Ethiopia imposed a news blackout on the vast area which has an ethnic Somali majority and has seen a long-running separatist rebellion by the Ogaden National Liberation Front.

“It is hard to ignore the fact that Al-Jazeera broadcasts out of Doha, the capital of Qatar. Qatar is a close ally of Eritrea. It would be totally unrealistic to imagine that any Al-Jazeera programme on Ethiopia could be anything other than seriously biased,” the Addis Ababa government said.

(ST)

1 Comment

  • Ezeyakum
    Ezeyakum

    Qatar surprised at rift with Ethiopia
    And the horn Africa terrorist state, which funded by more than $500 millions/year while the hardwoking taxpayer are loosing their mortgages, has responded by the following:

    Garowe Online (Garowe)

    A witness named Omar told Garowe Online that he was inside al Hidaya Mosque in Huriwa district when Ethiopian soldiers stormed inside on Sunday.

    “The first person they [Ethiopian soldiers] killed was Sheikh Said Yahya, the Imam [prayer leader],” Omar said, adding that the late Imam opened the mosque door after the soldiers knocked.

    “I stood above 11 dead bodies, some with their throat slit and others shot to death,” said the witness describing the gruesome scene. Of the 11 dead victims, nine were regular congregants at the mosque and reportedly were part of the Tabliiq wing of Sunni Islam.

    A source who took part in Monday’s effort to bury the dead victims privately told Garowe Online that some of the victims had their hands cut off and their backs broken.


    Amnesty International

    Amnesty International today called on the Ethiopian military to release some 41 children held after a raid on Mogadishu’s Al Hidya mosque on 19 April 2008, which left 21 people dead.

    “The safety and welfare of the children, some as young as nine years old, must be paramount for all parties,” said Amnesty International.
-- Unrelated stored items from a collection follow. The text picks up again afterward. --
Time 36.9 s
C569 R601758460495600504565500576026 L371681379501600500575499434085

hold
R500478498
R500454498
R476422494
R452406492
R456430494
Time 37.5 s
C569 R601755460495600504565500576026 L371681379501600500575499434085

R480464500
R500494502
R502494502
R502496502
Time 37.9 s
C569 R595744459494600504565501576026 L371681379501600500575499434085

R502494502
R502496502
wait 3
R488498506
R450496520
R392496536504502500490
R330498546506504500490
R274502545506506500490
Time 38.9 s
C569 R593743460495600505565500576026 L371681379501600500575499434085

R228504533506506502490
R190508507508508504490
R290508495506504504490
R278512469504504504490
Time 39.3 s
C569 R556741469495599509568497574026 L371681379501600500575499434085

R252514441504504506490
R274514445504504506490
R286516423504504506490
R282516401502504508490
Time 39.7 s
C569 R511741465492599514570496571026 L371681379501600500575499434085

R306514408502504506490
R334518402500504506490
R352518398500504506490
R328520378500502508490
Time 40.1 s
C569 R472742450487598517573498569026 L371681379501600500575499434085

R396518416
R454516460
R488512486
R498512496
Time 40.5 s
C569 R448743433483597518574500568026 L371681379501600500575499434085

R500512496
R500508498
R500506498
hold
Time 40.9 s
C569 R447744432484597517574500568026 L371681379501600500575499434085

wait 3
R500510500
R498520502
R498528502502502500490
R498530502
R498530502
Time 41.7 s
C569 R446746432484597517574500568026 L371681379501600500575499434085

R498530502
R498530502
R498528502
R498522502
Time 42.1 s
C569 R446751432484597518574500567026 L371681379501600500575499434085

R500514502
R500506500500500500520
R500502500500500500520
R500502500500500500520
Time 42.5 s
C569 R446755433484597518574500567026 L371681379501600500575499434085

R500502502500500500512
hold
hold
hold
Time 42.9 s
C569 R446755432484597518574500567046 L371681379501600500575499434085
    Witnesses have told Amnesty International that Ethiopian forces would only release the children from their military base in north Mogadishu “once they had been investigated” and “if they were not terrorists”. While Amnesty International has received reports that a small number of children were released yesterday, the majority are still being held by Ethiopian forces.

    Amnesty International strongly condemns the targeted killing of civilians in the raid. Eleven of the 21 dead were killed inside the mosque, including the Iman Sheik Saiid Yahya, Sheik Abdullah Mohamud and several Tabliq Islamic scholars. Eye-witnesses report that those killed inside the mosque were unarmed civilians taking no active part in hostilities. Seven of the 21 were reported to have died after their throats were cut – a form of extra-judicial execution practised by Ethiopian forces in Somalia. A spokesman for the Ethiopian government has denied the involvement of Ethiopian troops in these killings.


    Al-Jazeera claims that they report News at it happen but I think sometimes Al-Jazeera is also biased when it comes to the situation of black Arabs.
    If such inhumane crimes are committed in occupied Palestine; Al-Jazeera and the rest of all Arab Medias will broadcast days and nights until the Arab league call for the emergency meeting.

    Not a single muslim intellectual or a single Sudanese or Egyptian intellectual has predicted that one day the Abraha Al-Habashi will rise after 1500 years defeated by the raining altuyoor.
    People in Khartoum, had demonstrated against silly cartoons which never harm or kill a single muslim soul. If those demonstrators consider themselves devoted Muslims why they don’t demonstrate now for oil sale embargo against the Habashi Zionist that occupied the western Somalia and invaded the main land Somalia?

    The day the neo-Abraha control the black gold of occupied Western Somalia, Sudan and Egypt will get the same treatment like Eritrea.

    Supplying cheap oil to the Habashi Zionist is like the pigeon hatching a pigeon-hawks egg.